DATA CLK  VOLTAGE SIGNAL
------------------------
low  low  +0V     SYNC
high low  +0V     SYNC
low  high ~+0.5V  black
high high +5V     white

We need all three of these. Black and white for the graphics (yes, we only have two "colors"), and sync for both horizontal and vertical PAL sync pulses. (See this post from Martin Hinner for more about the PAL signal).

(Note that it's also possible to attach the resistor to the CLK line. It depends on which bit combinations in $1800 you'd like to use to generate SYNC and black levels.)

Here are the bit assignments for resistor at DATA (like in freespin). Note that signals get inverted on the 1541 board, so a "0" produces +5V.

DATA OUT | CLOCK OUT | ATNA OUT | Result
----------------------------------------
0        | 1         | 0        | Sync
1        | 1         | 0        | Sync
0        | 1         | 1        | Sync
1        | 1         | 1        | Sync
0        | 0         | 0        | White
1        | 0         | 0        | Black
0        | 0         | 1        | Black
1        | 0         | 1        | Black

Generating "pixels"

This wiring allows us to generate all the necessary voltage levels. But we still have to generate a valid signal. Every single raster line, we have generate sync pulse by pulling both DATA and CLK to ground for 5 - 8 μs. And of course, we have to switch back and fro between black and white. Since the 6502 runs at 1Mhz, a single CPU cycle is already 8 horizontal pixels. But writing 1800 takes 4 cycles, so every switch between white and black is always at least 32 pixels wide. This is perhaps the biggest restriction of 1541tros, and dictated most of the effects. (Oldschool effects, like rasterbars, chessboards etc. tend to work nicely)

As an illustration, here's how we designed the plasma effect:

The code

In a 1541tro, the CPU has to do everything: Video signal generation, sound generation, disk reading and decoding. There are no sound chips or video chips to help with that. The only other workers on the board are the two 6522 I/O chips, which generate the square waves that make up the music.

What do we have to do? We're bitbanging the S-Video signal, so at every horizontal line of the screen, we have to generate an "HSYNC" pulse and put some "pixels" on the screen. We also have to generate the sound. It has proven useful to do that at the same time, since it actually involves the same I/O registers.

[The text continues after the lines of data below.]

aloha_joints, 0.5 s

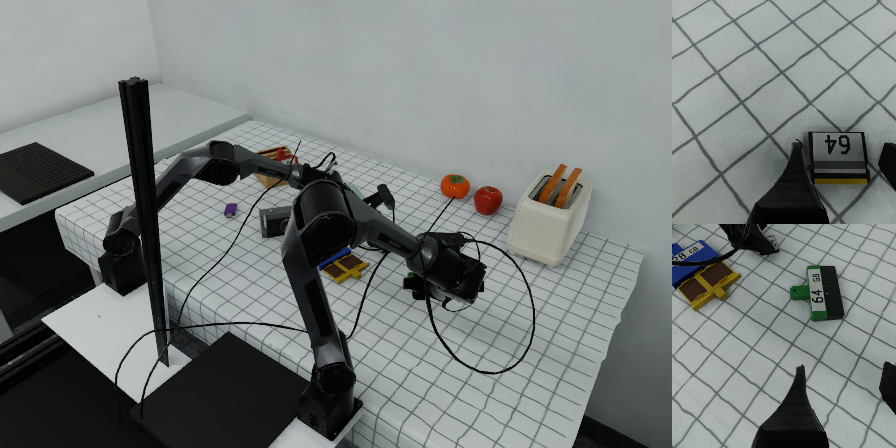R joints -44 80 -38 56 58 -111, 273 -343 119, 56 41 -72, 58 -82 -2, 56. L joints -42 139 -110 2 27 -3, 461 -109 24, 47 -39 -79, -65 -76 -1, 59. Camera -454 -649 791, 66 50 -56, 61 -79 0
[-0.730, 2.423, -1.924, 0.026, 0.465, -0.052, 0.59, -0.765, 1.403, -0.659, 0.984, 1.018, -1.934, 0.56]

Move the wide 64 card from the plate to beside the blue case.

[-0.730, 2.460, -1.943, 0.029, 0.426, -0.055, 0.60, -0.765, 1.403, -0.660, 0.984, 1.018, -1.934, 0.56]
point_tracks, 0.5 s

This is our TODO list for every raster line:

Note that most emulators are blissfully unaware that you even can read out the rectangle wave from a 6522. It took us some experimentation with a 6522 on a breadboard:

Turns out this is actually possible.

Since the rectange wave is on bit 7 of $1800 (port b of first 6522), and that's the same I/O port we also need to write for generating the HSYNC, we can kill two birds with one ASL:

asl $1800      // start hsync, put bit 7 (wave function) into carry
lda #BLACK     // bit pattern for CLOCK high, DATA low
sta $1800      // end hsync
lda #$04 >> 1  // 4 = motor on.
rol
sta $1c00      // generate sound

You can optimize that further. For example, if we switch from ROL to ADC to get the carry into bit 0, it's possible to find a value for A that works for both $1800 and $1c00, so you can combine the two LDAs. Some effects use this code:

asl $1800
lda #BLACK
sta $1800
adc #TRACK
sta $1c00

This is nice, but as it turns out, you get more interesting sounds out of the 1541 drive if you use two rectangle functions, combined using OR. So you have both I/O chips running timer 1 for music. (This actually provides another challenge: You don't have any timers left capable of being switched to "free-running". So the vertical timing needs to be done with a timer 2 with needs to be reset every VSYNC. But that's a story for a different day)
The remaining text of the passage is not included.